Preferably, when passing the feed fluid through the first filtration medium this provides a particle removal probability log10 reduction value (LRV) of greater than, or equal to, 3 or 4, such as an LRV of greater than, or equal to, 5 for particles greater than, or equal to, about 50 nm, 60 nm, or 70 nm, such as particles having a diameter of from 50 nm to 100 nm, 50 nm to 90 nm, and/or 50 nm to 80 nm.
Preferably, when passing the feed fluid through the second filtration medium this provides a particle removal probability log10 reduction value (LRV) of greater than, or equal to, 3 or 4 for particles having a diameter of from about 10 to about 40 nm, such as an LRV of greater than, or equal to, 5 for particles from about 10 to about 40 nm in diameter.
Advantageously, when passing the feed fluid through the second filtration medium this provides a particle removal probability log10 reduction value (LRV) of greater than, or equal to, 3 or 4 for particles having a diameter of greater than, or equal to, about 40 nm, such as an LRV of greater than, or equal to, 5 for particles greater than, or equal to, about 40 nm in diameter.
Conveniently, the method as a whole provides a particle removal probability log10 reduction value (LRV) of greater than, or equal to, 1, e.g. greater than, or equal to, 2, 3, 4 or 5 for particles greater than, or equal to, 10 nm in diameter; and/or the method provides a LRV greater than, or equal to, 3, 4, or 5 for particles greater than, or equal to, 18 nm or 20 nm in diameter; and/or the method provides an LRV greater than, or equal to, 5 or 6 for particles greater than, or equal to, 40 nm in diameter. For small viruses it is preferred that the LRV is greater than, or equal to, 3. For large viruses it is preferable that the LRV is greater than, or equal to, 4. For prion particles it is preferred that the LRV removed is greater than, or equal to, 1 and more preferably greater than, or equal to, 3.
Advantageously, the feed fluid is passed through the filtration media under a pressure differential of approximately 3 to 600 kPa, so that the integrity of the filter media is not compromised. The pressure differential may be applied either as overhead pressure (for example an overhead pressure of 3 to 600 kPa, e.g. 100 to 300 kPa) or as suction pressure (for example at a suction pressure of 3 to 600 kPa).

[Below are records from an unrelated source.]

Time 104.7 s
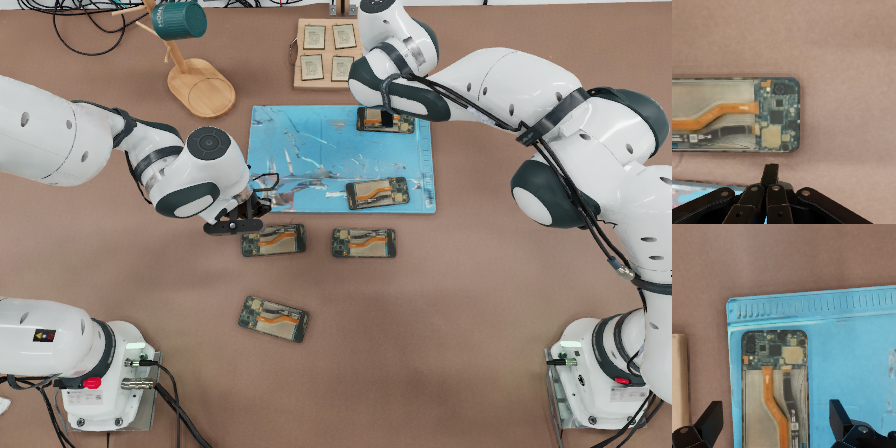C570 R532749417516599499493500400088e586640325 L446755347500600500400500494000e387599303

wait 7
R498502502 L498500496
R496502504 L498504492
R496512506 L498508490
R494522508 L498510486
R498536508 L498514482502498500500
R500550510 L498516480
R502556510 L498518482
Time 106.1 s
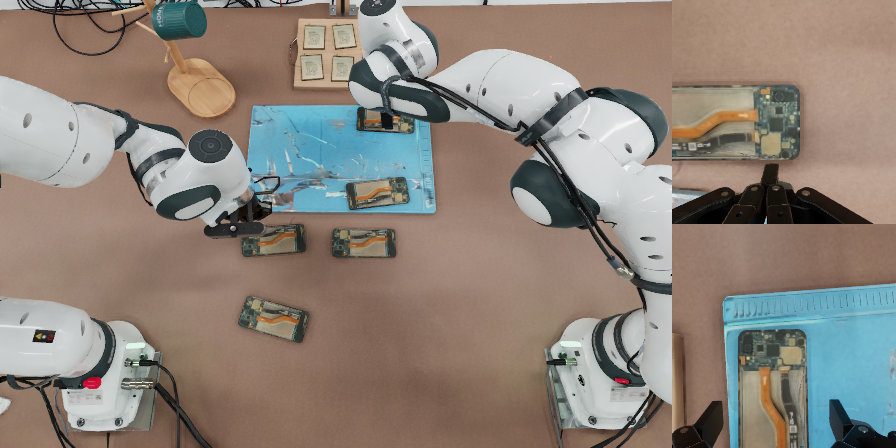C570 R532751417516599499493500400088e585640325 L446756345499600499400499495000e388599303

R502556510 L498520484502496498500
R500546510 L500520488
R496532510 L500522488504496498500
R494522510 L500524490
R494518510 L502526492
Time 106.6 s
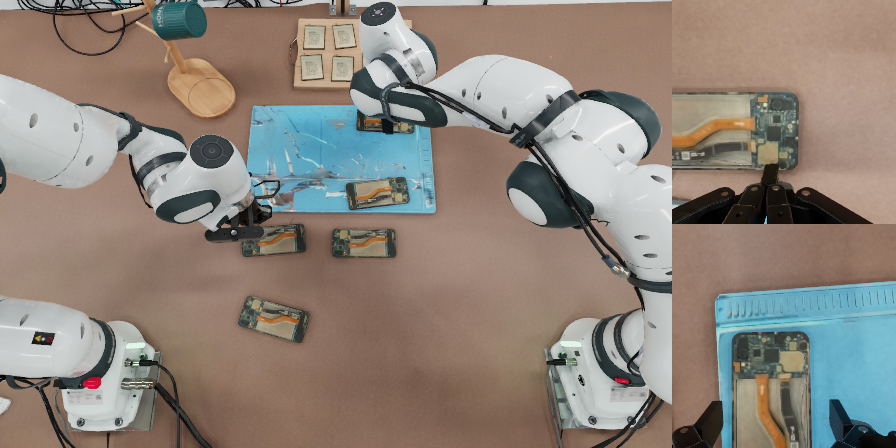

Conveniently, the method of the invention can be used in the purification of plasma-derived human proteins, for example, but not limited to, human serum albumin (HSA).
In certain embodiments, the first and second media are independently interchangeable.
According to the further aspect of the invention, there is provided a kit-of-parts comprising a first filtration medium having a thickness of from 5 to 20 μm, wherein the first filtration medium provides a particle removal probability log10 reduction value (LRV) of greater than or equal to 1 for particles having a diameter of from about 10 to about 40 nm and a particle removal probability log10 reduction value (LRV) of greater than or equal to 3 for particles greater than about 40 nm in diameter; and
a second filtration medium providing a particle removal probability log10 reduction value (LRV) of greater than or equal to 3 for particles having a diameter of from about 10 to about 40 nm and a particle removal probability log10 reduction value (LRV) of greater than 3 for particles having a diameter of greater than about 40 nm.
Preferably, the second filtration medium has a thickness of from 20 to 70 μm (e.g. 20 to 45 μm).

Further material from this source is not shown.